S'il est clair que les États-Unis et la Chine resteront de grands rivaux et que les citoyens chinois ne s'attendent pas à un «réchauffement» des relations entre les deux pays, leur découplage semble structurel et négatif pour la Chine. De même, aucune solution satisfaisante n’émerge pour développer les semi-conducteurs. Notre voyage en Chine ne nous a pas rassuré en la matière.
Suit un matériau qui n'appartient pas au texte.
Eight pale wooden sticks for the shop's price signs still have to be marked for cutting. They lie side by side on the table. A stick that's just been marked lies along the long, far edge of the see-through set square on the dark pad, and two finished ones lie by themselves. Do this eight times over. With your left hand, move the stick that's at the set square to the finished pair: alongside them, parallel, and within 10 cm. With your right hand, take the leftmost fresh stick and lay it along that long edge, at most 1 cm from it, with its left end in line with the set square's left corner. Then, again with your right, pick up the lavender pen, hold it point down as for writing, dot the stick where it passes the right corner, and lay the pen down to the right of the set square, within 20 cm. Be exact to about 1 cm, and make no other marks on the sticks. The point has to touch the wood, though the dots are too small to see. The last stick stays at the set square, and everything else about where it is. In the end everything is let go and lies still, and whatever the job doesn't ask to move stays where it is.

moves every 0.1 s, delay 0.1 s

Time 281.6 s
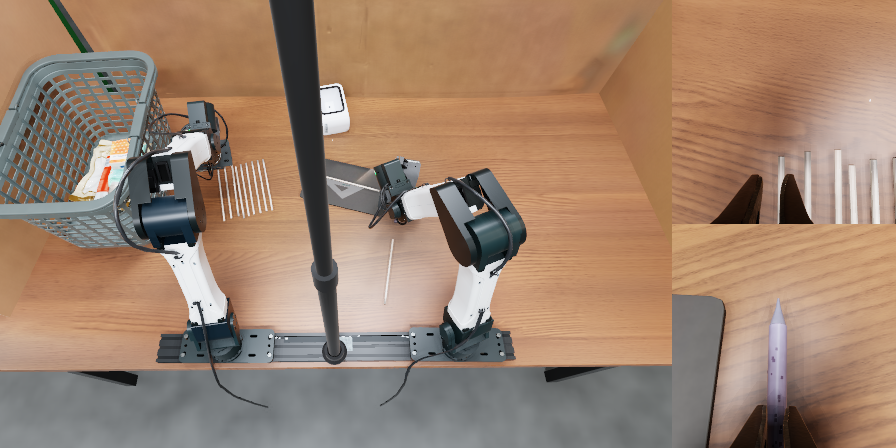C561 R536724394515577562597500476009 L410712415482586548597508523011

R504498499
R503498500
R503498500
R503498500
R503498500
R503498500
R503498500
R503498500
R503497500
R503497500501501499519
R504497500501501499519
Les tensions avec Taïwan sont également un sujet de préoccupation qui pèse sur le pays et sur le cours des actions mondiales.

Compte tenu des tensions géopolitiques, la prime de risque des actions chinoises restera élevée. Nous choisissons par conséquent d'éviter les entreprises chinoises fortement exposées à de telles difficultés (comme les fabricants de semi-conducteurs et de puces).

La croissance chinoise reste supérieure à la moyenne

Malgré certains défis évidents, la Chine restera, avec l'Inde, l'économie mondiale à la croissance la plus rapide cette année, avec une croissance de plus de 5% (confirmée par les dernières données sur le PIB) et, surtout, une croissance de meilleure qualité.

En outre, après deux années de repli, les entreprises chinoises affichent des valorisations attrayantes, rachètent leurs actions, augmentent leurs dividendes et, comme l'illustrent plusieurs annonces récentes  (Alibaba et JD.com scindant leurs activités en plusieurs entités cotées), elles tentent de jouer le jeu de la transparence, ce qui est plus avantageux en termes de génération de flux de trésorerie.

Les entreprises les mieux positionnées sont celles qui présentent une bonne dynamique de l'offre et de la demande sur le marché intérieur, ainsi que les entreprises capables de «s'internationaliser», les sociétés chinoises étant de plus en plus nombreuses à tenter  d'atteindre les consommateurs du monde entier.

Même si la grande réouverture continuera de connaître quelques accrocs, notre expérience en Chine nous a confortés dans l'idée qu'il existe de nombreuses raisons d'être optimiste, même si la sélectivité reste essentielle.